1. Outline the anatomical differences between the infantile and pubertal uterus and cervix.
2. Explain the roles of adrenarche and gonadarche in female puberty.
3. List three physiological mechanisms for vasomotor symptoms in menopause.
4. Enumerate absolute contraindications to systemic menopausal hormone therapy.
5. Define premature ovarian insufficiency and name two investigations that support the diagnosis.

C) Long Answer Questions

1. Describe the anatomical and physiological changes during female puberty, including HPO maturation, skeletal effects, genital tract changes and sequence to menarche. Discuss common deviations (precocious, delayed puberty) with first-line evaluation.
2. Explain menopausal physiology and anatomy—ovarian senescence, hypothalamic thermoregulation, GSM, bone and cardiovascular changes. Outline evidence-based indications, regimens, and contraindications for MHT, and non-hormonal options.
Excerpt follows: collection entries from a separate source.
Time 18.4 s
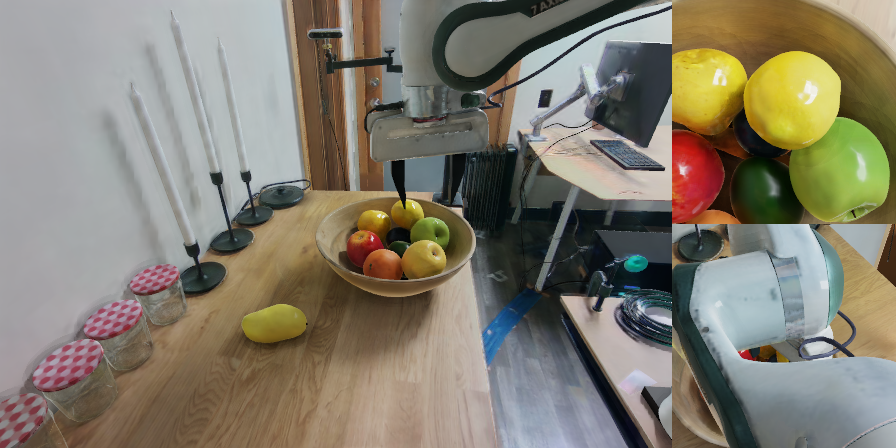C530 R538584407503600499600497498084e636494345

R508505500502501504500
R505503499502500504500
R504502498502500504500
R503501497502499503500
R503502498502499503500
D) Case-Based (OSCE-style)

A 49-year-old teacher has 3 months of amenorrhoea after years of 26–28 day cycles, with hot flushes disturbing sleep.

• a) Assign a STRAW+10 stage based on her history.
• b) List two lifestyle and two pharmacological options for vasomotor relief.
• c) What baseline health checks will you offer before starting therapy?